No, she did not think this was over. Something was wrong – something big. But what was it?
She shook her head. She had a nagging suspicion that the something in question was completely beyond their control – beyond anyone's control, really – and more importantly, she had a job to do.
She rushed through her tasklist, and found Stoick up to the rooftop, busy discussing something with a pair of staff officers.
She took a moment to breathe, and gazed across the airfield. Press-ganged Mountain Rescue Chinooks, chartered helicopters, and a few Air Force choppers pulled off base security duties crisscrossed the sky as they staged to the front. A Vertitruck delivered casualties to a steady stream of ambulances, their sirens blazing as they sped off to Jiegu Town Hospital. Most of the casualties would have been transferred to cargo planes at airfields nearer the battlezone, where they could be quickly shuttled to the big urban hospitals out East. With casualty estimates in the tens of thousands, those big hospitals were an absolute necessity.
A stick of fresh troops waited in line as the Vertitruck's litters were emptied. Even now, reinforcements were being fed forward in a steady stream, to replace men who had been through hell itself.
Across the field, the town of Jiegu seemed awfully quiet. Traffic in the streets was muted. The aluminum plant's smokestacks lay idle, their high-voltage equipment turned off in expectation of attack. With most of the populace retreating to the perceived safety of fallout shelters, and with the potential for fallout to disrupt operations for weeks, it was the right thing to do.
Stoick turned to Heather. "Ah, Heather! How are things holding up on your end?"
Heather smiled. "Not much yet. It'll take a few hours for the intelligence cycle to give us something to report. There's fallout coming in." She gestured to the sky, and experimentally stretched out an open palm as she checked for dust.

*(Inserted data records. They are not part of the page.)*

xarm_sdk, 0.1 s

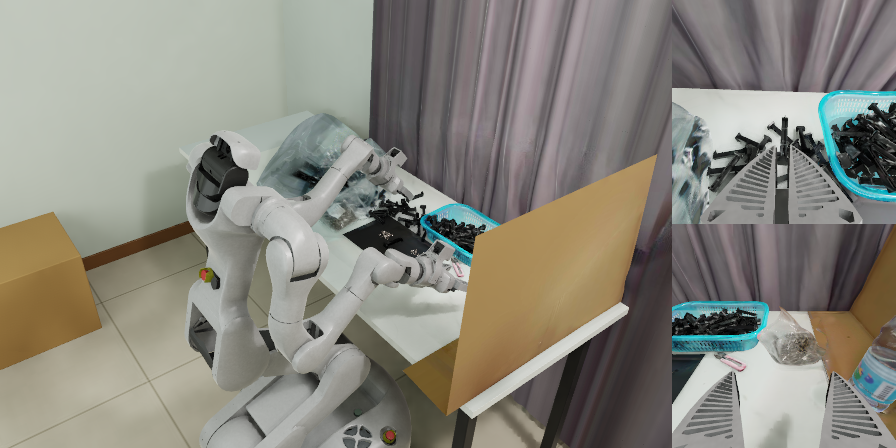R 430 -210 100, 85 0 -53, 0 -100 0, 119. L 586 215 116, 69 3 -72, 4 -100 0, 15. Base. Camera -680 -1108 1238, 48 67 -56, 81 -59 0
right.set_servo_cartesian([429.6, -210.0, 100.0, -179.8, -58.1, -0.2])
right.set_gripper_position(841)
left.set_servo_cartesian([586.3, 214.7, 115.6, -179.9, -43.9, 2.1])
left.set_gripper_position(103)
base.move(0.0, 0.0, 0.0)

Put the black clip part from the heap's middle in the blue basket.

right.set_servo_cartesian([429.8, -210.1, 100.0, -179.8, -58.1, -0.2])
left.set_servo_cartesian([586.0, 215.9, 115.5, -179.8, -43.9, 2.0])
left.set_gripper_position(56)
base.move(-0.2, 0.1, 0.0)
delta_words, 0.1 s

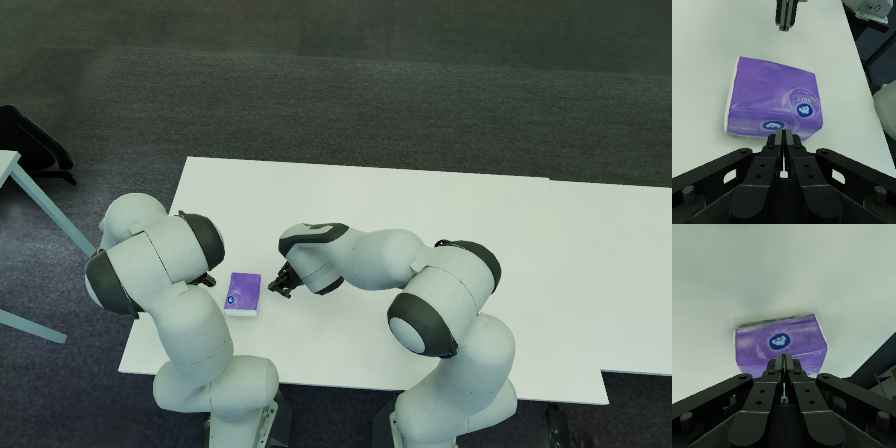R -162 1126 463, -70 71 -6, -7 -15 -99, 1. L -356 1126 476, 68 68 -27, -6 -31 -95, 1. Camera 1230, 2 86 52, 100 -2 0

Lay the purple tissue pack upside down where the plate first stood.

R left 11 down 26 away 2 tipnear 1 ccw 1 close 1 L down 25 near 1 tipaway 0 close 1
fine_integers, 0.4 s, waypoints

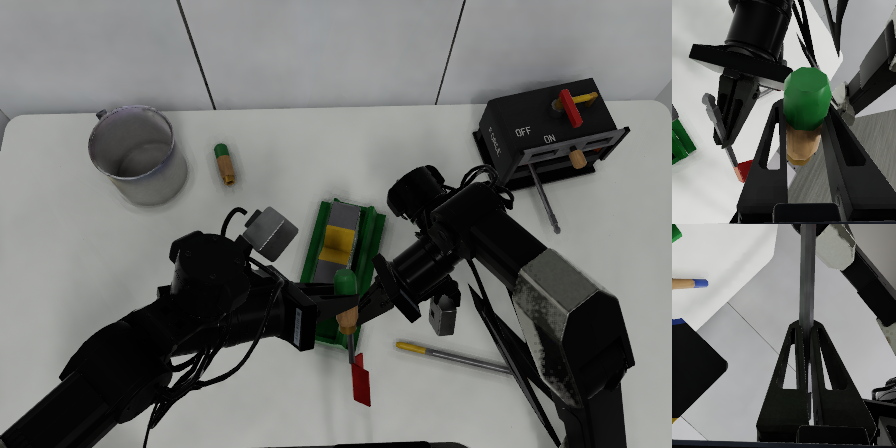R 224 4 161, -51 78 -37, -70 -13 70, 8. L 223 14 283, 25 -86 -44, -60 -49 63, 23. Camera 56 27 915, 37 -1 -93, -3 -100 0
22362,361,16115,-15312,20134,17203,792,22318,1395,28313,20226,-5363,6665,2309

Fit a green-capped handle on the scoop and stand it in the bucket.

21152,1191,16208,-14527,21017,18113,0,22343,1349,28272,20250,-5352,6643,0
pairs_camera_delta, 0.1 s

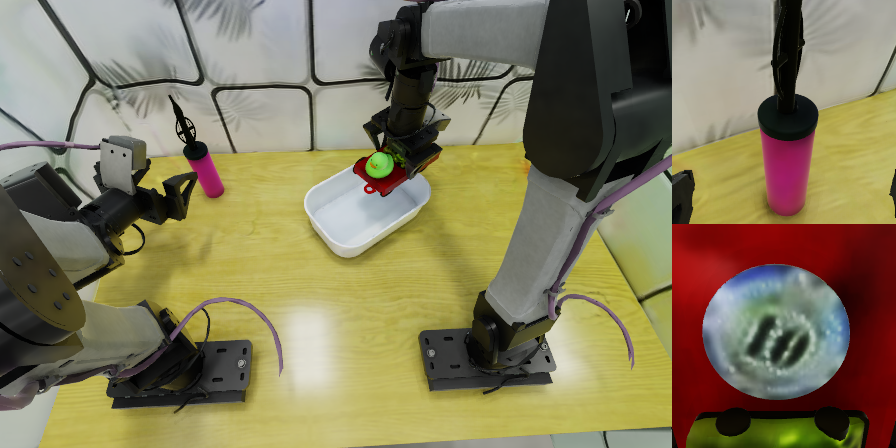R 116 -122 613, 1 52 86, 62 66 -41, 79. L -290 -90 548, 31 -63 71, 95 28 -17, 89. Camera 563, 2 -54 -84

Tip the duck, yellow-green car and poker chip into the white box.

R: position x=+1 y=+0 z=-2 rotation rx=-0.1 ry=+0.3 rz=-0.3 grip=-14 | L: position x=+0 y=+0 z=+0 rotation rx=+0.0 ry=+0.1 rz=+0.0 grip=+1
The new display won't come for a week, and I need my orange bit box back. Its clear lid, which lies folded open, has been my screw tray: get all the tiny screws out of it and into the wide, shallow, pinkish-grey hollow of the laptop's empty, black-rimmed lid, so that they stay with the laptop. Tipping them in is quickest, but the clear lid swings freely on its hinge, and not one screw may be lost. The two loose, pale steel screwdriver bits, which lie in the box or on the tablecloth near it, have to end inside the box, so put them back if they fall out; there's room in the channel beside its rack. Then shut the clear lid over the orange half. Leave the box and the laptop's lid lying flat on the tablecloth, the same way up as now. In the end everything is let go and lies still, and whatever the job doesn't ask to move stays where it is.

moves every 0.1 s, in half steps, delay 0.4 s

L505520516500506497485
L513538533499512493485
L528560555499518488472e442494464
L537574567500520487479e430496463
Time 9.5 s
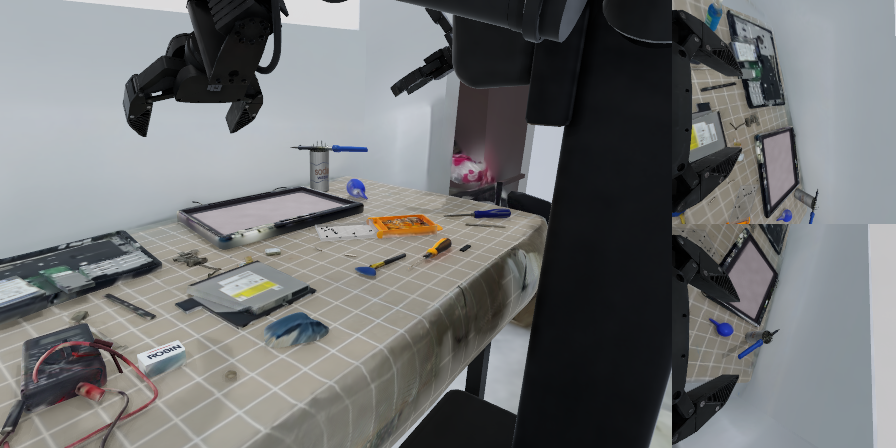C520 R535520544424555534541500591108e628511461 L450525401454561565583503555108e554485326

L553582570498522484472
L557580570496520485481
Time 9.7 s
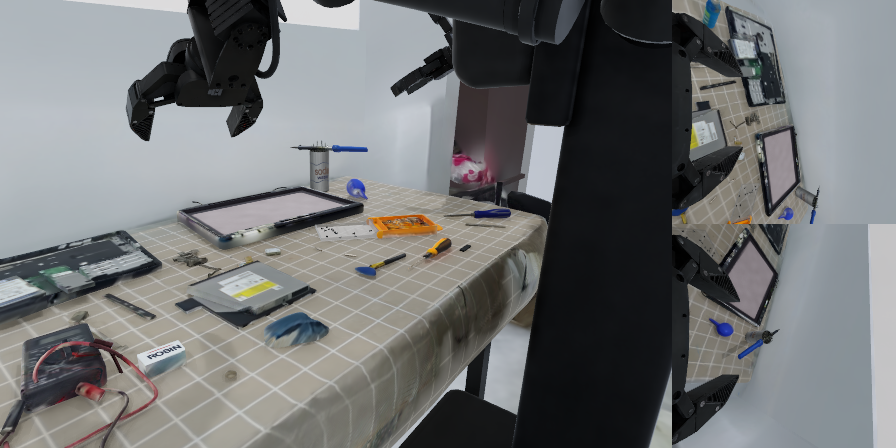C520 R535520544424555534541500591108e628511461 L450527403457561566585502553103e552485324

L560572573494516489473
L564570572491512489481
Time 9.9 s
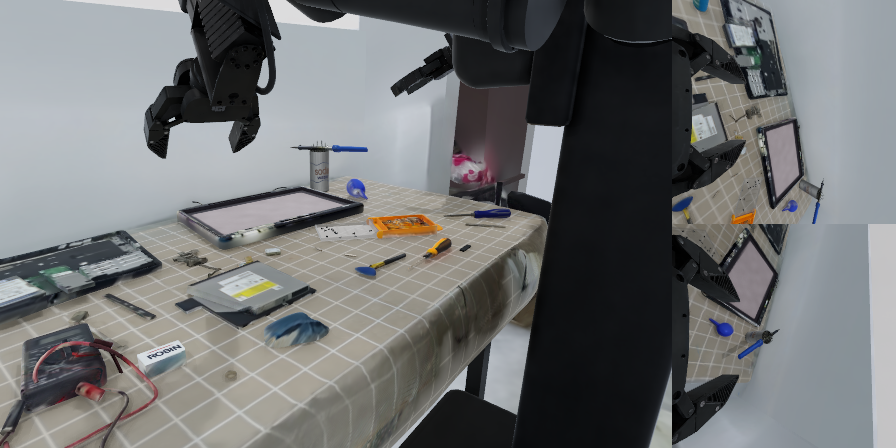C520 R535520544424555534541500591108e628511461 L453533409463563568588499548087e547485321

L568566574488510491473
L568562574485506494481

"A light dusting never killed anyone." Stoick chuckled. "I just wanted some fresh air before we get cooped up for a week." The forecasts were saying a few days, and they could always take showers or change clothes after going outside after the worst of the fallout passed, but the point stood.
"Good call." Heather smiled. "I've just got a bad feeling about this, that's all."
A staff officer emerged from the stairwell. "Incoming! Get inside!"
They exchanged a shocked look, and ran inside as air-raid sirens began blaring across town.